If you want the bleeding edge version, you should go to the GitHub page, download a ZIP or .tar.gz file, extract it to some directory and then run the following command:

$ python setup.py install

Running yard

yard works with simple tabular flat files, and assumes that the first row in each file is a header. Each row contains data related to a particular test example. By default, the first column contains the expected outcome of a binary classifier for a given test example (i.e. whether the example is positive or negative), while the remaining columns contain the output of the probabilistic classifiers being tested on the test dataset. The expected outcome must be positive for positive examples and zero or negative for negative examples - this means that you may use either zeros and ones or -1 and 1 for negative and positive test examples, respectively. The outcomes of the classifiers may be in any range, but they are most frequently in the interval [0; 1]. The following snippet shows an example input file:

output  Method1 Method2 Method3
-1      0.2     0.3     0.6
-1      0.4     0.15    0.1
+1      0.7     0.2     0.9
+1      0.3     0.85    1.0

Columns must be separated by tabs per default, but this can be overridden with the -f option on the command line. The actual columns being used can also be overridden using -c; for instance, if you have the expected outcome in column 4 and the actual outcomes in columns 1-3, you may use -c 4,1-3 to specify that.

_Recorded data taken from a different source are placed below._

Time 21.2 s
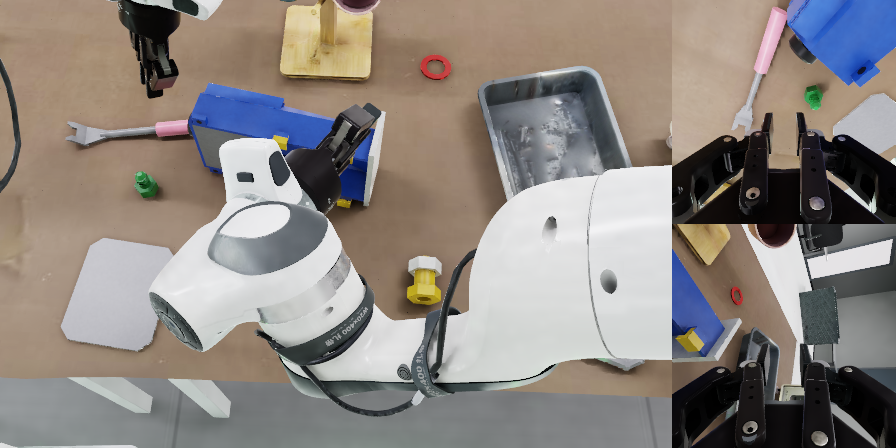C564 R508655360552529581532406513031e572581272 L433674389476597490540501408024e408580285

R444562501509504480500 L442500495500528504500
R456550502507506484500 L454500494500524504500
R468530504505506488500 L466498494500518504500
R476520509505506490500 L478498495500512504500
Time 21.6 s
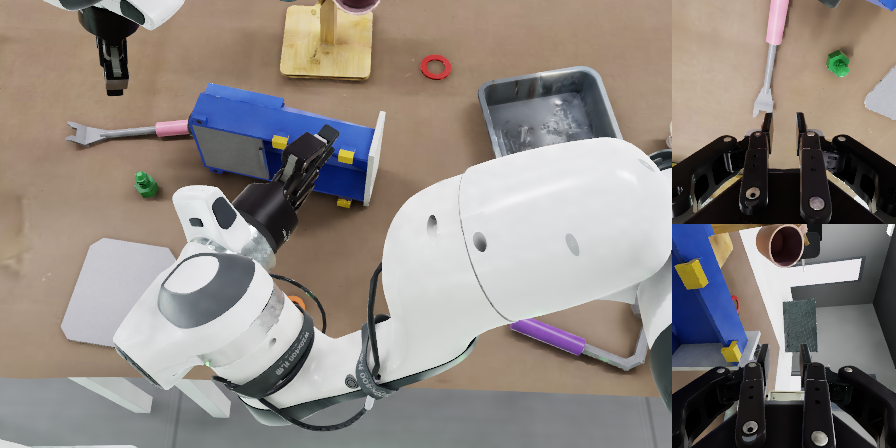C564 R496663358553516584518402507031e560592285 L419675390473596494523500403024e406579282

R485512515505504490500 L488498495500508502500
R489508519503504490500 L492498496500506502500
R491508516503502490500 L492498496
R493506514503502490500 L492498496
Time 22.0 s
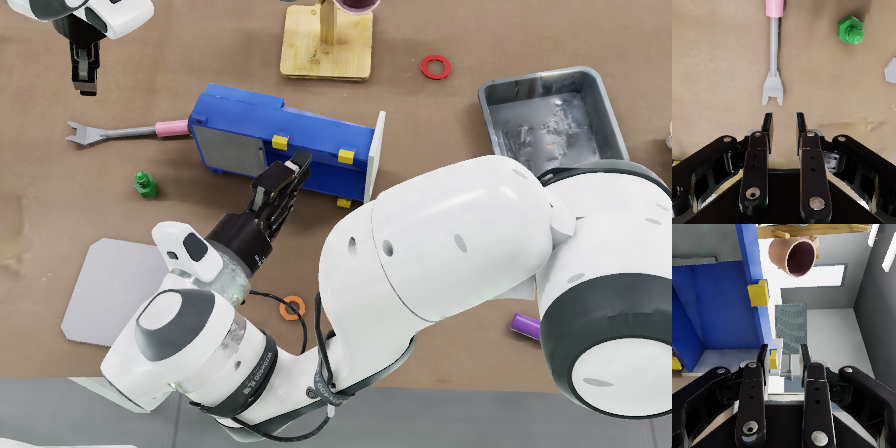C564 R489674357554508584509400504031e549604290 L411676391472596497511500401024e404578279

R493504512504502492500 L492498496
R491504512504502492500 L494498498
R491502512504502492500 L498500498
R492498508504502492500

Some usage examples are presented here; for more details, type yard-plot --help or yard-significance --help.

To show a ROC curve for an arbitrary number of classifiers where the expected and actual outcomes are defined in input_data.txt:

$ yard-plot input_data.txt

If the actual outcomes are in columns 3-5, the expected outcome is in column 6 and the columns are separated by semicolons:

$ yard-plot -f ';' -c 6,3-5 input_data.txt

To plot precision-recall curves instead of ROC curves and also show the AUC statistics:

$ yard-plot -t pr --show-auc input_data.txt

Supported curve types are: roc for ROC curves (default), pr for precision-recall curves, croc for CROC curves, ac for accumulation curves, sespe for sensitivity-specificity plots, fscore for F-score curves.

To use a logarithmic X axis for the ROC curve and use the standard input instead of a file:

$ yard-plot -l x

The omission of an input filename instructs yard-plot to use the standard input. You may have also used - in place of the filename to specify that.

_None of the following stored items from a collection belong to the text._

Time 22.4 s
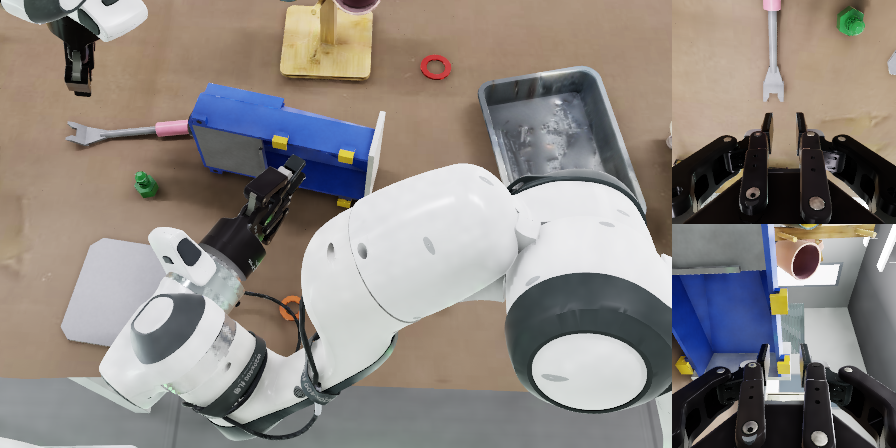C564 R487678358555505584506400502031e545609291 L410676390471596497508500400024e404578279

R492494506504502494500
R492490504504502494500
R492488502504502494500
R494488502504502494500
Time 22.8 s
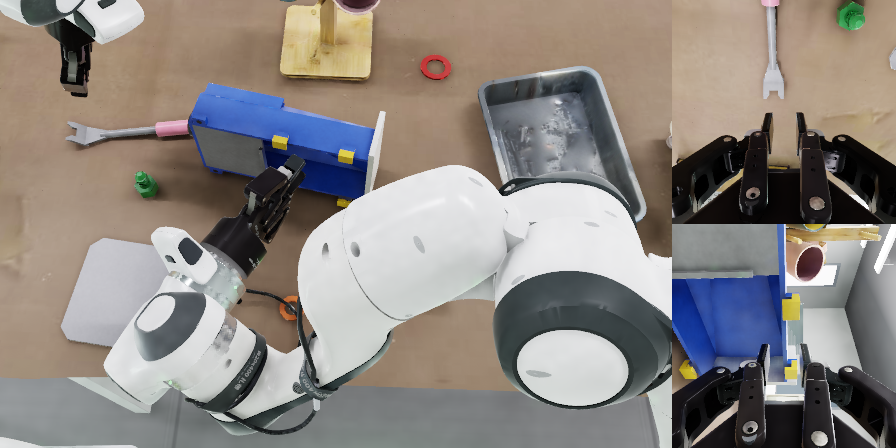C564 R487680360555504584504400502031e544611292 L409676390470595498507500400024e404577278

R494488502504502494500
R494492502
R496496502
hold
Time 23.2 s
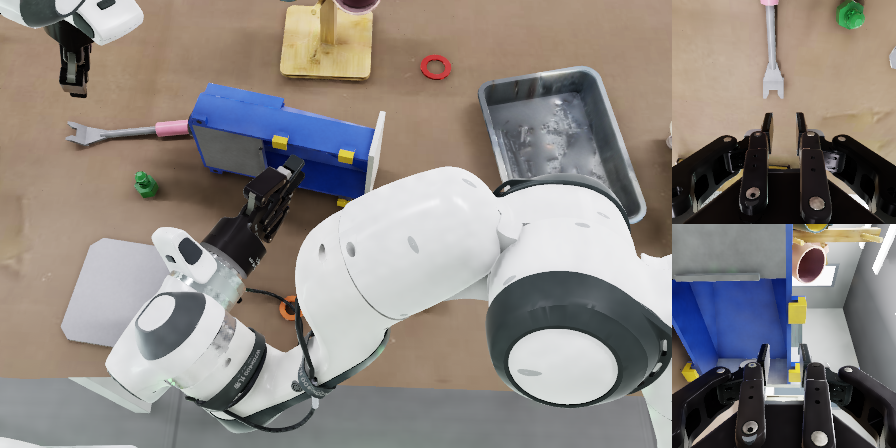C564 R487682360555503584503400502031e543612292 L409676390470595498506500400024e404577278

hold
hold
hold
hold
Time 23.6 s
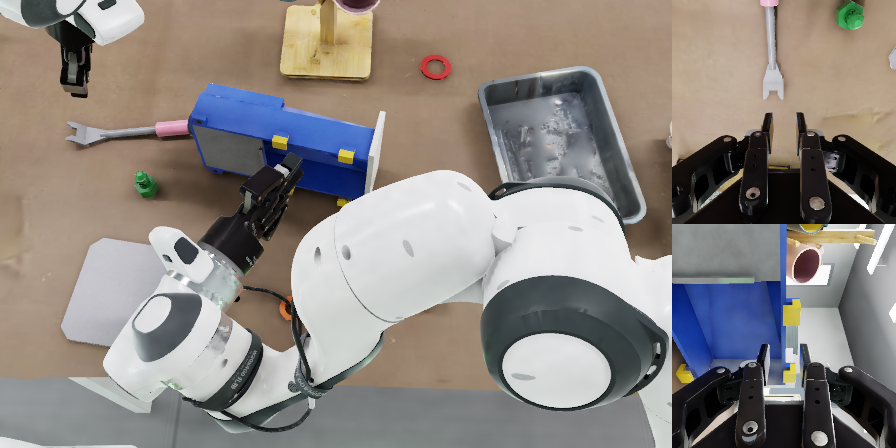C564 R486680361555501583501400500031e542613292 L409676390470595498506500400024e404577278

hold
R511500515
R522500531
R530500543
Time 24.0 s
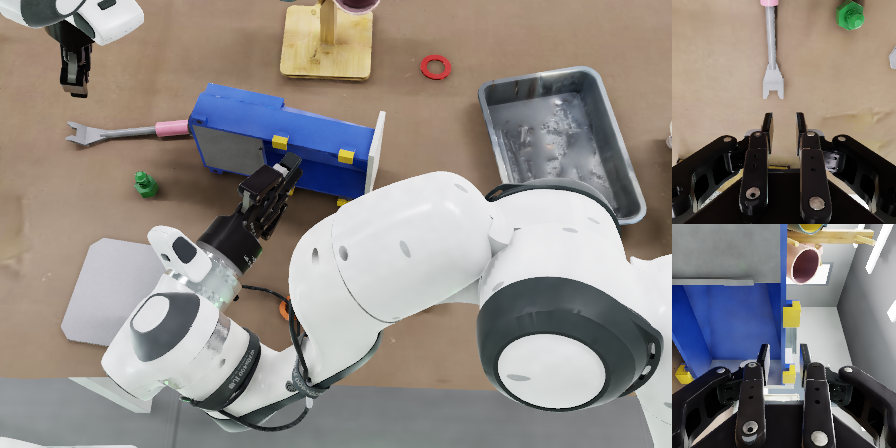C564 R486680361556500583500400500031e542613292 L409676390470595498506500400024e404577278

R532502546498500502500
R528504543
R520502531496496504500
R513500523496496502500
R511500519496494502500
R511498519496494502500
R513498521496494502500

To save a ROC curve into a PDF file:

$ yard-plot -o roc_curve.pdf input_data.txt

You may specify other formats as long as they are supported by Matplotlib:

$ yard-plot -o roc_curve.ps input_data.txt
$ yard-plot -o roc_curve.png input_data.txt

The PDF backend also supports multiple plots in separate pages:

$ yard-plot -t pr -t roc -t croc -o curves.pdf input_data.txt

The figure size, the DPI ratio and the font size can also be adjusted:

$ yard-plot -o roc_curve.pdf --font-size 8 -s '8cm x 6cm' input_data.txt

To calculate the AUC statistics for multiple curves without plotting them:

$ yard-auc -t pr -t roc input_data.txt

To test whether the ROC curves of multiple classifiers are significantly different:

$ yard-significance input_data.txt

Questions, comments

If you have a question or comment about yard or you think you have found a bug, feel free to contact me.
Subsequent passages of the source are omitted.